All decaffeination processes use a decaffeinating agent to help to speed up the process and minimize the effect that water alone would have on the taste.

Indirect solvent-based process.

As solvent can be Methylene Chloride (U.S.A.) or Dichloromethane (E.U.) or Ethyl Acetate.

Beans are soaked in near boiling water for several hours which extracts the caffeine as well as others flavor elements and oils.

The water is separated and transferred to another tank were the beans are and washed about 10 hours with any of the solvents above. The molecules of the chemical solvent selectively bend with the molecules of caffeine and the resulting mixture is then heated to evaporate the solvent and caffeine, after the beans are reintroducing to the liquid to reabsorb most of the coffee oils and flavours.

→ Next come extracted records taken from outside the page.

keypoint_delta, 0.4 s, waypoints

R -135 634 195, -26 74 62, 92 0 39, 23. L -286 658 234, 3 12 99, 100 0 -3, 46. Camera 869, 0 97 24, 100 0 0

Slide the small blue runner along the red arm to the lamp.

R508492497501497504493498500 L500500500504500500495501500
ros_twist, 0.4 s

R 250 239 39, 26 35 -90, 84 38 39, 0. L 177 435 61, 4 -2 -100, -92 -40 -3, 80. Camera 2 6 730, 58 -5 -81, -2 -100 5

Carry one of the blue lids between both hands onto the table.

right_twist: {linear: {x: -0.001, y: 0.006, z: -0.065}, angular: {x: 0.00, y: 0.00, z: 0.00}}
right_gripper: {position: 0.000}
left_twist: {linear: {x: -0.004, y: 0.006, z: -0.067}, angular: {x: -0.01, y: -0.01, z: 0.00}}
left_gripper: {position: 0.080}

Direct solvent-based process.

The beans are steamed for about 30 minutes to open their pores. Once they are ready for the solvent they are repeatedly rinse with either of the solvents of the Indirect solvent-process for about 10 hours to remove the caffeine. Then the solvent with the caffeine is drained away and the beans are steamed again to remove any residual solvent.

Swiss water process.

This process uses two concepts, solubility and osmosis, to decaffeinate coffee beans.

Beans are soaked in hot water to dissolve the caffeine and the flavours. Then the water is drawn out and passed through an activated charcoal filter which only capture the caffeine molecules, allowing oil and flavor molecules to pass through it.

Ends with beans without caffeine and flavor, that are discarded, and water full of flavors.

Now we soaked a new batch of green coffee with the water full of flavor and no caffeine (green coffee extract) and this time only caffeine moves from coffee beans to the water.

Results is decaffeination without a massive less of flavor but with higher selling price.

CO₂ process.

Uses liquid CO₂ in place of chemical solvents. It acts only in caffeine and releases only the alkaloid and nothing else.

Water soaked coffee beans are placed in a stainless steel container and sealed. Liquid CO₂ is forced into the coffee at pressures of 1.000psi (68’95 bars) drawing out the caffeine, then is transferred to another container where the pressure is released and the CO₂ returns to gaseous state, leaving the caffeine behind.